Tutto questo succede quando la responsabilità personale, l’amore profuso e l’obbedienza alla Parola si trasformano in aspetti secondari del proprio modo di esistere. In un contesto del genere ogni conflitto genera altre ingiustizie e ciascuna comunità, priva dell’insegnamento evangelico e dei suoi necessari riferimenti, rischia di perdere la bussola della vita che conduce al benessere comune. Un uomo del Signore deve perciò costantemente, nella sua responsabilità, coniugare in modo permanente amore e obbedienza, lungo il corso della sua attività pubblica e privata. Non si può lasciare il popolo senza Parola.
Chi si muove in questa direzione, pur avendo il compito di sollecitare il vangelo nei cuori, commette “un crimine spirituale” e spegne quell’amore verso il prossimo che solo l’obbedienza al Signore può dare. La scelta della fede è sempre del singolo, ma chiunque ha il diritto di essere messo nelle condizioni di conoscere la strada che salva e redime. Mosè, scendendo dal monte e vedendo il popolo immerso nella idolatria, disse ad Aronne: “Che ti ha fatto questo popolo, perché tu l’abbia gravato di un peccato così grande?” (Es. 32,21).
Il male quindi più grande che si possa fare ad una comunità è lasciarla alla sua deriva, privandola dal senso alto della verità rivelata. Il ricordo della Parola mette ognuno al riparo da quelle azioni che trasfigurano l’armonia terrena nella sua struttura fisica, sociale e spirituale. I guai odierni ambientali, morali, comportamentali, non sono forse il frutto di un rifiuto di ascolto dei principi universali che i comandamenti e le beatitudini hanno consegnato al mondo per l’eternità?

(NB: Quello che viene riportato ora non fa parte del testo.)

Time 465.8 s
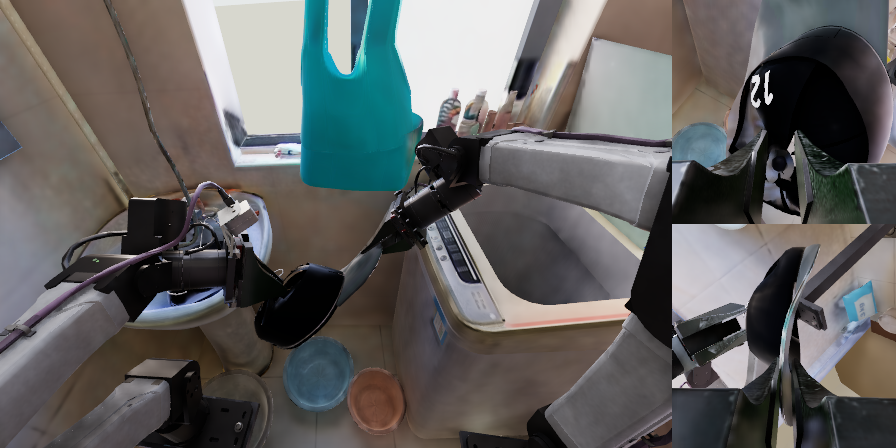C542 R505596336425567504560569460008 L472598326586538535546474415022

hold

Se si pensa poi ai disastri climatici e agli incendi dolosi, vittima purtroppo in questi giorni il nostro Paese, non si registrano per caso comportamenti e modelli individuali e collettivi di egoismo e disprezzo sociale? Obbedire alla Parola di Dio e osservare le sue leggi consente di non stare dalla parte di coloro che partecipano alle proprie rovine quotidiane e a quelle collegiali. Nello stesso tempo permette di attrarre il vicino verso buone pratiche, rafforzando un comportamento comunitario costruttivo che segnala le criticità e offre soluzioni convincenti e benefiche per tutti.

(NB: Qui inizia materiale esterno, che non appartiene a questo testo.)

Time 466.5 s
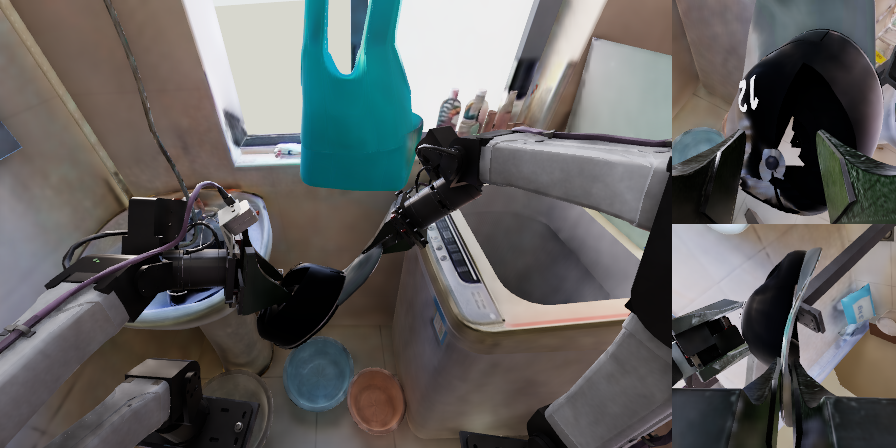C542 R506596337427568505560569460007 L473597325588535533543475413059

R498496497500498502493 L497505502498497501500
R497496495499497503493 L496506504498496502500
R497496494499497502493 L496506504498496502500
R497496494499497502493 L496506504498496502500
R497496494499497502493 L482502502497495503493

Quest’ultimo passaggio è vitale per il singolo che ha compreso come la sua obbedienza agli indirizzi eterni del Creatore sia una grande virtù. Una vera esperienza ontologica che va trasmessa e testimoniata all’interno dei propri spazi quotidiani e di ogni articolazione pubblica, deputata ad organizzare la vita sociale, politica e etica dei suoi componenti. Non è facile farlo, ma per lasciare un segno nell’altro è necessario parlare con gesti concreti e scelte chiare che siano il riflesso tangibile del proprio modo di professare il senso autentico della fede mostrata. Portare nella Parola chi è fuori dal vangelo significa volergli veramente bene, aiutandolo a liberarsi dei labirinti delle tante illusioni quotidiane.

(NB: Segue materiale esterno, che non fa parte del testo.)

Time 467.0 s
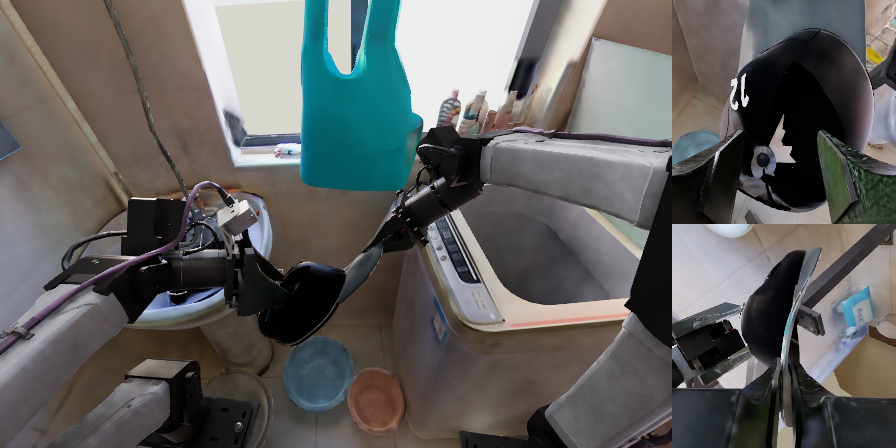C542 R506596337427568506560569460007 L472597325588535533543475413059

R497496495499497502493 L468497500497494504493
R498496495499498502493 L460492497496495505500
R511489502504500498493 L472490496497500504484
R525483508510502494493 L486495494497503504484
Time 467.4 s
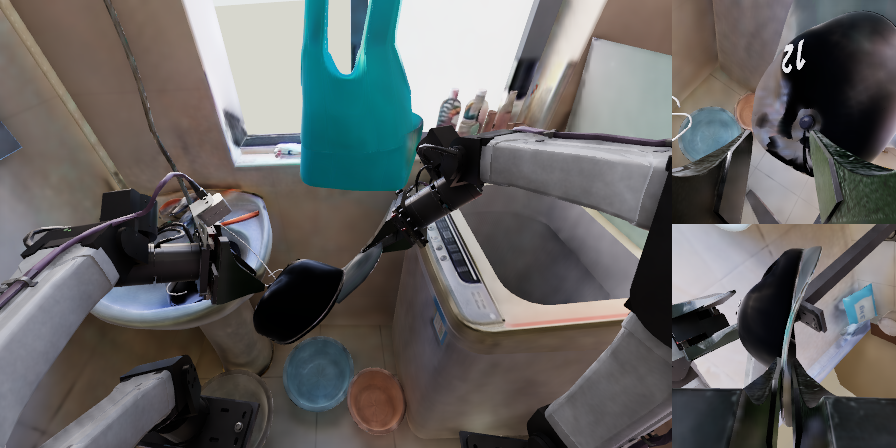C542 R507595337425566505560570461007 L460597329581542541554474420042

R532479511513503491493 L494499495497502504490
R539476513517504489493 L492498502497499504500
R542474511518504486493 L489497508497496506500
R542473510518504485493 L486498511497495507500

Non è questo di certo un merito, ma un servizio necessario alla composizione corretta di una società. La gente ha sempre di più bisogno di trasparenza e serenità collettiva per ritrovare una autentica prosperità interiore ed esteriore. Su questa strada, senza “saccheggiare” la realtà, con il sostegno dei doni della responsabilità, dell’amore e dell’obbedienza liberatrice nel Signore, ognuno sarà capace di passare da ogni forma di conflitto ad un processo stabile di concordia sociale.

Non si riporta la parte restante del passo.